Ничего не сказав, Гиддинс протянул руку и забрал свое оружие.

Крики на улице, привлекавшие все больше народу (разумеется, главным образом пьяниц и головорезов) из других питейных заведений, становились все громче, угрожая самосудом. Зед не поднимал головы, у Мэтью вспотел загривок. Даже Грейтхаус начал с некоторым беспокойством поглядывать на единственный выход.

— Иногда досада берет от того, чем приходится заниматься, — посетовал Лиллехорн. Потом посмотрел в лицо Мэтью и насмешливо улыбнулся. — Не устали еще строить из себя молодого героя? — Не дожидаясь ответа, он сказал: — Ну идемте. Я выведу вас отсюда. Нэк, стойте на страже, пока я не пришлю кого-нибудь достойнее.

Держа трость у плеча, он двинулся в сторону двери.

За ним, взяв шапку и плащ, последовал Грейтхаус, а затем и Зед с Мэтью. Те из публики в таверне, кто еще способен был говорить, изрыгали им в спины грязные проклятия, а глаза Нэка метали молнии в младшего партнера бюро «Герральд».

Собравшаяся снаружи толпа, состоявшая по меньшей мере из трех десятков мужчин и полудюжины одурманенных спиртным женщин, подалась вперед.

— Назад! Всем назад! — приказал Лиллехорн, но даже голоса главного констебля оказалось недостаточно, чтобы погасить огонь разгорающегося пожара.

Мэтью было хорошо известно, что толпа в Нью-Йорке обязательно набежит в трех случаях, будь то день или ночь: когда появляется уличный торговец, когда кто-нибудь держит речь и когда наклевывается шумное развлечение с мордобитием.

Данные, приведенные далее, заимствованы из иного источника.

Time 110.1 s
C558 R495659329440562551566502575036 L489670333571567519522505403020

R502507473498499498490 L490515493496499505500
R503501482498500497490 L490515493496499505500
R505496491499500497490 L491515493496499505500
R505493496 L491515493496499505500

Сквозь толпу он увидел, что Твердолобый уцелел после своего полета, у него только была рассечена бровь и по лицу стекала кровь, но к бою он явно был готов по-прежнему плохо: крутился и мотался как волчок, обоими кулаками колошматя по воздуху. Кто-то из толпы заламывал ему руки, другой обхватил за талию, потом с ревом подскочили еще пятеро, и завязалась всеобщая свалка, в которой Твердолобого вовсю мутузили, а сам он не мог даже рукой махнуть. Тощий старик-попрошайка поднял бубен и стал бить в него, пританцовывая, но какой-то человек, обладавший музыкальным вкусом, вышиб инструмент у него из руки, и нищий принялся драться и сквернословить, как дикарь.